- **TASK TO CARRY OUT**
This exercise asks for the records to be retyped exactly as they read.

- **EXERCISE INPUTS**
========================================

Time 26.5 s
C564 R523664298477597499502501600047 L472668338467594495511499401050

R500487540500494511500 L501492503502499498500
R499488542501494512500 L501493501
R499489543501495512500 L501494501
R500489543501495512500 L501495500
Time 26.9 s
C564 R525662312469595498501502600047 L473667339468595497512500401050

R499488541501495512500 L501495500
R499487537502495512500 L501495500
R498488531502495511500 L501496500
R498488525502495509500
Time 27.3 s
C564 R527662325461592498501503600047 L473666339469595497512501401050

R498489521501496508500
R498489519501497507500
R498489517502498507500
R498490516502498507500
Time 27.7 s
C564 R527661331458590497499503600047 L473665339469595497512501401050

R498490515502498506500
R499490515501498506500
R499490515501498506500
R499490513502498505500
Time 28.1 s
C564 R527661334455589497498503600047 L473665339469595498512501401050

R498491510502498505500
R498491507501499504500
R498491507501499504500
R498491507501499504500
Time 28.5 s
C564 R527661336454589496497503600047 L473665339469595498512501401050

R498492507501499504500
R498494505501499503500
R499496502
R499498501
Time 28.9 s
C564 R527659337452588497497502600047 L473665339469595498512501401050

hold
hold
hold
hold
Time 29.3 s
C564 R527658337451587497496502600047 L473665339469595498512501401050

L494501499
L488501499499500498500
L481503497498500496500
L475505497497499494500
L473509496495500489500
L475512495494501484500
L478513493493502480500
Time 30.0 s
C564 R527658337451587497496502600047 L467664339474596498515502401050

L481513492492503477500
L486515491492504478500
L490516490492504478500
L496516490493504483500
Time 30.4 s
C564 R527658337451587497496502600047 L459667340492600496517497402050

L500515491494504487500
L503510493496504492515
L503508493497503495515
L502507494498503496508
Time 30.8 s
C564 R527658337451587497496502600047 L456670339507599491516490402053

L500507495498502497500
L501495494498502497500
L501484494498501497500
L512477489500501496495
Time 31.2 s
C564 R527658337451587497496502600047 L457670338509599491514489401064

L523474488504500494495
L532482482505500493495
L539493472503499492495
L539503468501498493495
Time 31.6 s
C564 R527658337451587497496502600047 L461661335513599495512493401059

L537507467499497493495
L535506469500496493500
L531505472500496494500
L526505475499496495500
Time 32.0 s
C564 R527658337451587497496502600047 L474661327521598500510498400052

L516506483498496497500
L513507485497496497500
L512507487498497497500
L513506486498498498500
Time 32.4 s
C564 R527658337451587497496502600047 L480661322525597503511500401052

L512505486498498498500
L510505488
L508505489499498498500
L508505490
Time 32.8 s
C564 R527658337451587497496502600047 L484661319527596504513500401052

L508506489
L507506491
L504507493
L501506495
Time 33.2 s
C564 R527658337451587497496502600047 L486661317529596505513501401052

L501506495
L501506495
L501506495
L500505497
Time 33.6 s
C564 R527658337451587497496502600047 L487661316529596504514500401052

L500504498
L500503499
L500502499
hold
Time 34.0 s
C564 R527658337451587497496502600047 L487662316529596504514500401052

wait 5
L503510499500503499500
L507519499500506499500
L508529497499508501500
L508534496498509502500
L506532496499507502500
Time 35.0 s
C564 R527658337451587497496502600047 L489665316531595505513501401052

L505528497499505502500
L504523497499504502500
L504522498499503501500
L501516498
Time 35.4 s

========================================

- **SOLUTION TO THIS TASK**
Time 26.5 s
C564 R523664298477597499502501600047 L472668338467594495511499401050

R500487540500494511500 L501492503502499498500
R499488542501494512500 L501493501
R499489543501495512500 L501494501
R500489543501495512500 L501495500
Time 26.9 s
C564 R525662312469595498501502600047 L473667339468595497512500401050

R499488541501495512500 L501495500
R499487537502495512500 L501495500
R498488531502495511500 L501496500
R498488525502495509500
Time 27.3 s
C564 R527662325461592498501503600047 L473666339469595497512501401050

R498489521501496508500
R498489519501497507500
R498489517502498507500
R498490516502498507500
Time 27.7 s
C564 R527661331458590497499503600047 L473665339469595497512501401050

R498490515502498506500
R499490515501498506500
R499490515501498506500
R499490513502498505500
Time 28.1 s
C564 R527661334455589497498503600047 L473665339469595498512501401050

R498491510502498505500
R498491507501499504500
R498491507501499504500
R498491507501499504500
Time 28.5 s
C564 R527661336454589496497503600047 L473665339469595498512501401050

R498492507501499504500
R498494505501499503500
R499496502
R499498501
Time 28.9 s
C564 R527659337452588497497502600047 L473665339469595498512501401050

hold
hold
hold
hold
Time 29.3 s
C564 R527658337451587497496502600047 L473665339469595498512501401050

L494501499
L488501499499500498500
L481503497498500496500
L475505497497499494500
L473509496495500489500
L475512495494501484500
L478513493493502480500
Time 30.0 s
C564 R527658337451587497496502600047 L467664339474596498515502401050

L481513492492503477500
L486515491492504478500
L490516490492504478500
L496516490493504483500
Time 30.4 s
C564 R527658337451587497496502600047 L459667340492600496517497402050

L500515491494504487500
L503510493496504492515
L503508493497503495515
L502507494498503496508
Time 30.8 s
C564 R527658337451587497496502600047 L456670339507599491516490402053

L500507495498502497500
L501495494498502497500
L501484494498501497500
L512477489500501496495
Time 31.2 s
C564 R527658337451587497496502600047 L457670338509599491514489401064

L523474488504500494495
L532482482505500493495
L539493472503499492495
L539503468501498493495
Time 31.6 s
C564 R527658337451587497496502600047 L461661335513599495512493401059

L537507467499497493495
L535506469500496493500
L531505472500496494500
L526505475499496495500
Time 32.0 s
C564 R527658337451587497496502600047 L474661327521598500510498400052

L516506483498496497500
L513507485497496497500
L512507487498497497500
L513506486498498498500
Time 32.4 s
C564 R527658337451587497496502600047 L480661322525597503511500401052

L512505486498498498500
L510505488
L508505489499498498500
L508505490
Time 32.8 s
C564 R527658337451587497496502600047 L484661319527596504513500401052

L508506489
L507506491
L504507493
L501506495
Time 33.2 s
C564 R527658337451587497496502600047 L486661317529596505513501401052

L501506495
L501506495
L501506495
L500505497
Time 33.6 s
C564 R527658337451587497496502600047 L487661316529596504514500401052

L500504498
L500503499
L500502499
hold
Time 34.0 s
C564 R527658337451587497496502600047 L487662316529596504514500401052

wait 5
L503510499500503499500
L507519499500506499500
L508529497499508501500
L508534496498509502500
L506532496499507502500
Time 35.0 s
C564 R527658337451587497496502600047 L489665316531595505513501401052

L505528497499505502500
L504523497499504502500
L504522498499503501500
L501516498
Time 35.4 s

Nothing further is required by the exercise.